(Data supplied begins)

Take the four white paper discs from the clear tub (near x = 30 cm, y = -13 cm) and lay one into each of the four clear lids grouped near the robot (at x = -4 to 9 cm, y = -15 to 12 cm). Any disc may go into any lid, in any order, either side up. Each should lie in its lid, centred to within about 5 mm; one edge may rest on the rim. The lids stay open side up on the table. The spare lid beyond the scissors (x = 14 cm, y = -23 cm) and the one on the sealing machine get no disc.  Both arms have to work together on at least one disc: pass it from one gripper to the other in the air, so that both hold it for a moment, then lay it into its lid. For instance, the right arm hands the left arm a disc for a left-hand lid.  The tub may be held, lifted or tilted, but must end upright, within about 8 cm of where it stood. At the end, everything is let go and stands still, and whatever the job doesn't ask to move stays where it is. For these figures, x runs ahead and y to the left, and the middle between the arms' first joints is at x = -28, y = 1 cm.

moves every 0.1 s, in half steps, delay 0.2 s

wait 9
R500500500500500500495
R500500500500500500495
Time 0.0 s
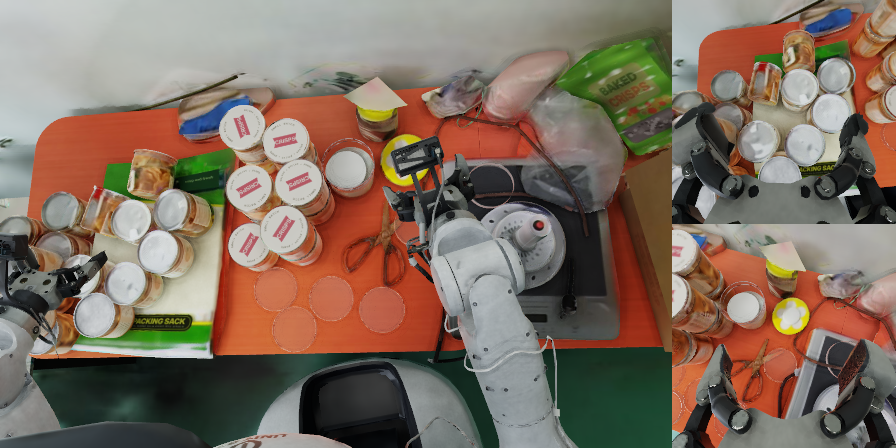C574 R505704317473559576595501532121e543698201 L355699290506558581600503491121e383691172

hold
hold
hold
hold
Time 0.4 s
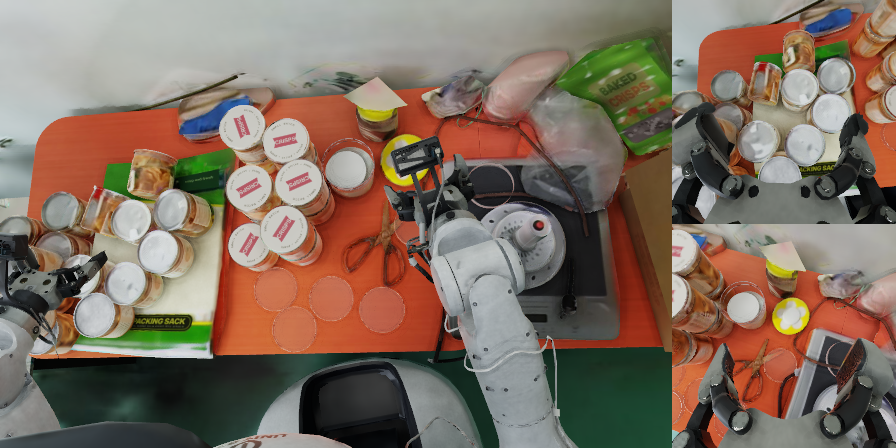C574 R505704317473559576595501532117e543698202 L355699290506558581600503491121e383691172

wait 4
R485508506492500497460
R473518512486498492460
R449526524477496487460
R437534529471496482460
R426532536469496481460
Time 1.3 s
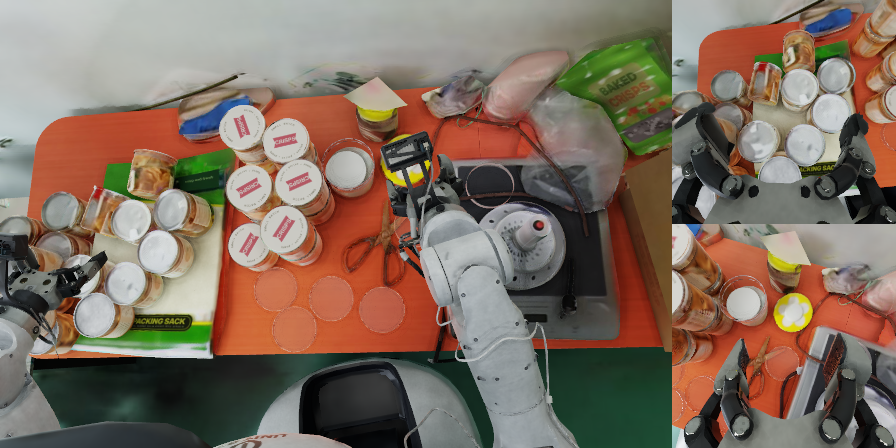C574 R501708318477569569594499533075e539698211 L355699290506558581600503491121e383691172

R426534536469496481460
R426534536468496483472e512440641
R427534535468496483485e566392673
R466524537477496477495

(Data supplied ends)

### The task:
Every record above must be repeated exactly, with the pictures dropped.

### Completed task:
Take the four white paper discs from the clear tub (near x = 30 cm, y = -13 cm) and lay one into each of the four clear lids grouped near the robot (at x = -4 to 9 cm, y = -15 to 12 cm). Any disc may go into any lid, in any order, either side up. Each should lie in its lid, centred to within about 5 mm; one edge may rest on the rim. The lids stay open side up on the table. The spare lid beyond the scissors (x = 14 cm, y = -23 cm) and the one on the sealing machine get no disc.  Both arms have to work together on at least one disc: pass it from one gripper to the other in the air, so that both hold it for a moment, then lay it into its lid. For instance, the right arm hands the left arm a disc for a left-hand lid.  The tub may be held, lifted or tilted, but must end upright, within about 8 cm of where it stood. At the end, everything is let go and stands still, and whatever the job doesn't ask to move stays where it is. For these figures, x runs ahead and y to the left, and the middle between the arms' first joints is at x = -28, y = 1 cm.

moves every 0.1 s, in half steps, delay 0.2 s

wait 9
R500500500500500500495
R500500500500500500495
Time 0.0 s
C574 R505704317473559576595501532121e543698201 L355699290506558581600503491121e383691172

hold
hold
hold
hold
Time 0.4 s
C574 R505704317473559576595501532117e543698202 L355699290506558581600503491121e383691172

wait 4
R485508506492500497460
R473518512486498492460
R449526524477496487460
R437534529471496482460
R426532536469496481460
Time 1.3 s
C574 R501708318477569569594499533075e539698211 L355699290506558581600503491121e383691172

R426534536469496481460
R426534536468496483472e512440641
R427534535468496483485e566392673
R466524537477496477495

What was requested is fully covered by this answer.